La carrière solo de Bob Marley (& the Wailers à nouveau) commence en 1974 avec son célèbre "No Woman No Cry" où il demande à une femme qu'il quitte de ne pas pleurer, tout en décrivant leurs bons souvenirs à Trench Town. Avec d'autres titres tels "Lively Up Yourself", "Natty Dread", "Revolution", "Rebel Music", "Them Belly Full", l'album "Natty Dread" est sans doute son plus grand chef-d'œuvre.

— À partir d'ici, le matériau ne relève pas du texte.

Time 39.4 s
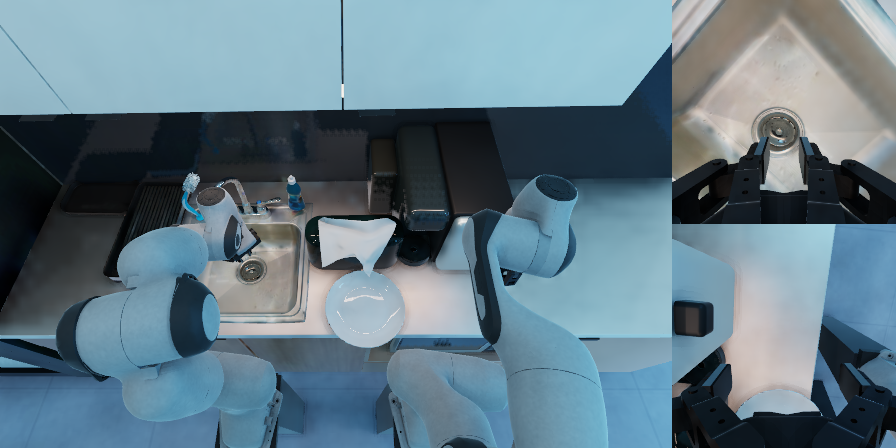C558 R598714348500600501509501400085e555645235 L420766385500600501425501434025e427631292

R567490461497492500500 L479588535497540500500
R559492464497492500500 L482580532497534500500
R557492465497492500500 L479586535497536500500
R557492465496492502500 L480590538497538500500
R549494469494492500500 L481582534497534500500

"No woman no cry", la consécration…

Différents disques restés inédits jusque là commencent à sortir sur différents labels le plus souvent illégaux jusqu'à la sortie de la série exhaustive des Complete Bob Marley & the Wailers 1967 to 1972. Une tournée anglaise de Bob Marley & the Wailers a lieu en 1975. Les journalistes londoniens sont très impressionnés par le concert au Lyceum de Londres qui donnera l'album Live ! C'est une révélation qui lance la médiatisation intensive de Marley en Angleterre, bientôt relayée dans le reste de l'Europe et du monde. C'est aussi la version en public de "No Woman No Cry" qui commence à passer à la radio. En quelques mois, contre toute attente Marley est une superstar, son succès est universel et foudroyant.

Le contenu de ses chansons est fidèle à une tradition jamaïcaine que l'on retrouve dès les débuts du ska, et dont les trois principaux thèmes sont partagés à peu près également dans son œuvre : on y trouve d'abord des chansons d'amour. À partir de 1974 surtout, des compositions violemment contestataires où Marley défie l'autorité, un oppresseur qu'il résume sous le terme utilisé dans la Bible pour les païens : Babylone. Et, il fait découvrir au monde les racines africaines spirituelles et historiques de la civilisation en présentant la culture syncrétique d'un mouvement marginal jamaïcain qui prône le rapprochement de tous les hommes, le Rastafari.

L'assassinat de Sélassié en 1975 par une junte militaire sanguinaire lui fera chanter le 45 tours "Jah Live". Les rastas, persécutés pour blasphème dans la très chrétienne Jamaïque, se reconnaissent aux nattes naturelles (Natty Dread) qu'ils portent souvent et sont souvent condamnés pour leur consommation …

Engagement et Messages

Bob Marley était plus qu'un simple musicien. Ses chansons véhiculaient des messages d'amour, de paix, de justice sociale et de résistance contre l'oppression. Il s'est engagé contre l'impérialisme occidental, a soutenu la lutte pour l'indépendance du Zimbabwe et a dénoncé les inégalités économiques.

Ses textes spirituels et culturels, imprégnés des valeurs rastafari, ont touché un public mondial et ont contribué à l'affirmation et à la valorisation d'une identité noire. Bob Marley est devenu une icône de la contestation pacifique et de la légitime défense, un symbole d'émancipation et de liberté.